つまり、これまた文科省行政の問題である。
野党は問題の本質を追及せずに、あえて政権打倒の道具に仕立てているのだ。
野党だから「それも仕方ない」と理解できなくもないが、朝鮮半島情勢が一段と緊張する中、モリカケは二年もやっているような話なのか。
追及がネタ切れしたら、五月の連休をはさんで野党はなんと「十八連休」に突入してしまった。
ようやく国会に復帰してきたと思ったら、まだモリカケの続編をやっている。
さすがに、昼間のテレビは「視聴者に飽きられた」と見切りをつけ始めたようだ。
連休明けからは、朝鮮半島問題に焦点を当てる番組も出てきた。
では、その朝鮮半島問題で左派野党は何を言っているのか。 ″
先日、久しぶりに『朝まで生テレビ!』(テレビ朝日系列)に出演したら、同席した野党議員は「日本が米国と合同軍事演習したのは、けしからん」と息巻いていた。
「米国の圧力路線に同調するな」と言いたいのである。
だが、北朝鮮が曲がりなりにも対話路線に修正してきたのは、日米を軸にした「最大限の圧力」の結果ではないか。

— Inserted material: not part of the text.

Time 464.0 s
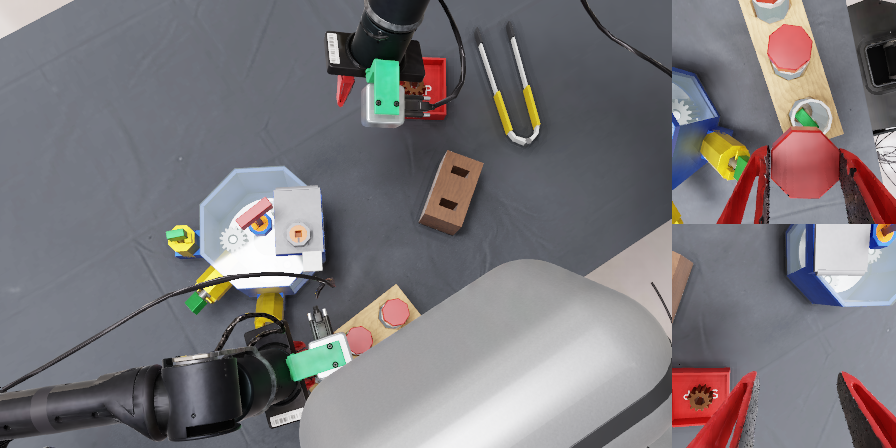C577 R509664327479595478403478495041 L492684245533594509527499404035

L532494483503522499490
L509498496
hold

これまで日本は2002年の「日朝平壌宣言」や14年の「ストックホルム合意」など、北朝鮮と真剣な対話を重ね、日本独自の制裁も解除した。
それが、ことごとく裏切られてきた歴史から、この議員は目をつぶっている。
そもそも「米国の圧力路線には同調しないが、拉致問題の解決には力を貸してくれ」などという言い分が、ご都合主義なのだ。

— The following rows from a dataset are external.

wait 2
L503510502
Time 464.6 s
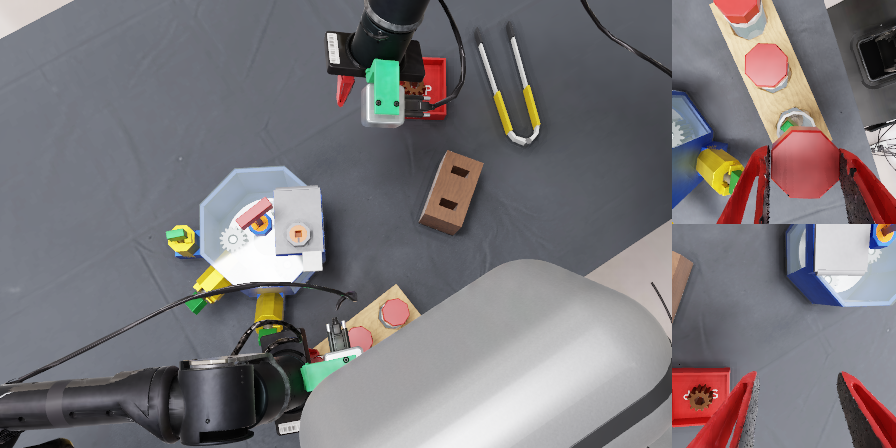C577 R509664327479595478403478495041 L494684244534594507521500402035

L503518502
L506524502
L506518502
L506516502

こうしてみると、左派野党がやっているのは、安倍政権に対する「ケチつけ」だけではないか。
ケチつけに言葉が詰まると、国会の審議拒否と採決拒否である。
15年の安全保障関連法案の採決では一斉に議場から退席した。
そんな野党に税金から歳費を払う価値があるのだろうか。
国会議員は国民の代理人として予算案と法案を審議し、採決するために存在している。
審議も採決も拒否するなら、国会議員であってもらう理由はない。
彼らは歳費返上どころか、議員辞職すべきである。
ついでに言えば、政権に不満を抱く野党が一斉に議員辞職すれば、政権は解散して国民に信を問うしかなくなる。

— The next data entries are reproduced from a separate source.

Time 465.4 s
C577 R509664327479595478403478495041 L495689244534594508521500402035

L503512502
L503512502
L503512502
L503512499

野党不在のまま、国会審議を続けるわけにはいかないからだ。
だから「一斉辞職」は政権を倒す最強にして最大の効果がある作戦である。
だが「いつまでも議員でいたい」彼らは、そんな作戦を絶対に実行しない。
結局、与党から足元を見られているのである。
野党に期待するのはケチつけではなく、建設的な議論だ。
国の平和と安全、国民の生命財産を守って一層、豊かにするために、政府は何をすべきで、何をすべきではないか。
そういう議論である。
経済政策でも安全保障政策でも自分たちのプランを示すべきだ。 民進党も希望の党(旧)もなくなり、旧民主党は散り散リバラバラになった。
野党議員には、ここで足元を見つめ直してもらいたい。